A plataforma de Defesa da Albufeira de Santa Águeda/Marateca alertou esta terça-feira para a continuidade dos crimes ambientais e de ordenamento do território na albufeira de Castelo Branco e diz que nunca obteve acesso às análises à água.

“Estes crimes ambientais estão a afetar o ambiente, a saúde pública e a qualidade da água que abastece milhares de cidadãos dos concelhos de Castelo Branco, Fundão, Idanha-a-Nova e Vila Velha de Ródão”, afirma, em comunicado, a plataforma que congrega várias associações ambientalistas e coletividades.

A Plataforma também pediu os resultados das análises a várias entidades públicas, em diversas reuniões, mas, sublinha, não obteve qualquer resultado.

Foi solicitado o envio dos resultados de todas as análises quer da monitorização da qualidade da água na albufeira, quer à saída da ETA (estação de tratamento de água potável), incluindo todas as análises químicas, bacteriológicas, a pesticidas e da monitorização do fitoplâncton”.

No entanto, “apesar dos sucessivos pedidos, à APA (Agência Portuguesa do Ambiente) e à empresa Águas de Portugal, a Plataforma nunca obteve qualquer acesso às análises”, assegura.

Questionada pela Lusa, a APA afirma, por escrito, que já deu nota à Plataforma de Defesa da Albufeira de Santa Águeda que os resultados da monitorização da qualidade da água efetuada, no âmbito dos programas em curso e de campanhas especificas de monitorização, na sua área de jurisdição, podem ser consultados no Sistema Nacional de Informação de Recursos Hídricos, onde são regularmente inseridos.

A APA/ARHTO monitoriza mensalmente a albufeira de Santa Águeda/Marateca, no que se refere aos elementos de qualidade químicos e físico-químico gerais, poluentes específicos, fitoplâncton, substâncias prioritárias e outros poluentes, sendo os dados regularmente colocados no SNIRH-Sistema Nacional de Informação de Recursos Hídricos, nas estações 14M/01 e 14M/01C”.

Em relação à monitorização da qualidade da água na albufeira de Santa Águeda efetuada pela empresa gestora responsável pelo abastecimento público, adianta que “os respetivos resultados são também disponibilizados no SNIRH, com um desfasamento temporal, em função da data em que são recebidos pela APA/ARHTO”.

Esclarece ainda que a monitorização da qualidade da água tratada na ETA de Santa Águeda é da responsabilidade da empresa gestora do sistema, “pelo que os respetivos resultados poderão ser solicitados àquela empresa”.

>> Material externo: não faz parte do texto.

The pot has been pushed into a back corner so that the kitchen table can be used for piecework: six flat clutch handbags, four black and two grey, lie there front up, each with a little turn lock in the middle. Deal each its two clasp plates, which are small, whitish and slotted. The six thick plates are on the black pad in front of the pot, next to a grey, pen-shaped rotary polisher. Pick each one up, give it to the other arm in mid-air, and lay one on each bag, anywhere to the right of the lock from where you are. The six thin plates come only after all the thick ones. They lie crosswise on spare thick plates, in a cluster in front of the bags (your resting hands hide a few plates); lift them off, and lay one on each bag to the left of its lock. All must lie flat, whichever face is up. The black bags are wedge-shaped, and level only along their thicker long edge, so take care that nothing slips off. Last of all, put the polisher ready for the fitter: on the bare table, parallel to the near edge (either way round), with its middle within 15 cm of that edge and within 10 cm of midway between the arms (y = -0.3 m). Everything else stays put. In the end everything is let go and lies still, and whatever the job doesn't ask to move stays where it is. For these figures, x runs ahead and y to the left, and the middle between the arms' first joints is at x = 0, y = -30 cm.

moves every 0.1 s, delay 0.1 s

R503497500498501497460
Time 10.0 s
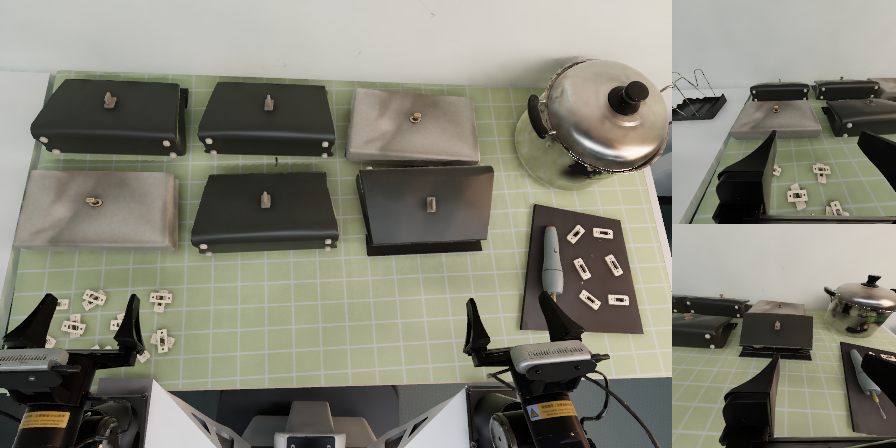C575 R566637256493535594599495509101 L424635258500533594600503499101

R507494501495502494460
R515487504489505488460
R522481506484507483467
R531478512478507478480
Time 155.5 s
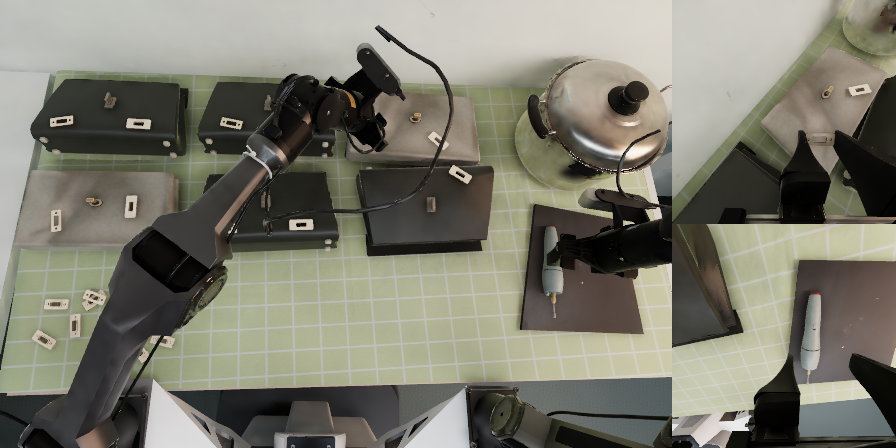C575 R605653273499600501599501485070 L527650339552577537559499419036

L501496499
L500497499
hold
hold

A plataforma sublinha que desde 2014, que se têm verificado um conjunto de obras e atividades, “a decorrer ilegalmente junto da albufeira de Santa Águeda na área de proteção”, nomeadamente mobilização de solos, destruição de carvalhais e vegetação natural, implantação de espécies arbóreas exóticas e aplicação de pesticidas.

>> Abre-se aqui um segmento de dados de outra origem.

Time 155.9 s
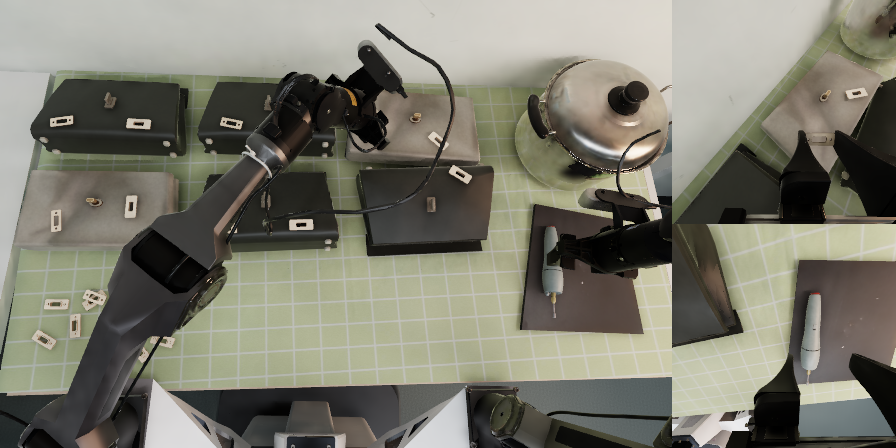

Apesar das autoridades notificarem no terreno persistem as ilegalidades, como construções, ocupação da faixa reservada, cortes de caminhos. Apesar das sucessivas reuniões e promessas por parte da APA para a correção no terreno das ilegalidades, assim como para a colocação de sinalética no terreno, as medidas tardam a ser implementadas”.

A plataforma promete continuar a acompanhar a situação e a exigir que as autoridades cumpram a lei e salvaguardem os interesses públicos de proteção ambiental e de saúde pública desta área “de grande sensibilidade ecológica e importância estratégica”.

A albufeira de Santa Águeda/Marateca é uma albufeira protegida de abastecimento público de água, que possui um Plano de Ordenamento (Resolução 107/2005 do Conselho de Ministros), em vigor desde Junho de 2005, onde estão definidas várias faixas de proteção com o respetivo zonamento de forma a salvaguardar a integridade e qualidade do local e consequentemente da água de abastecimento público.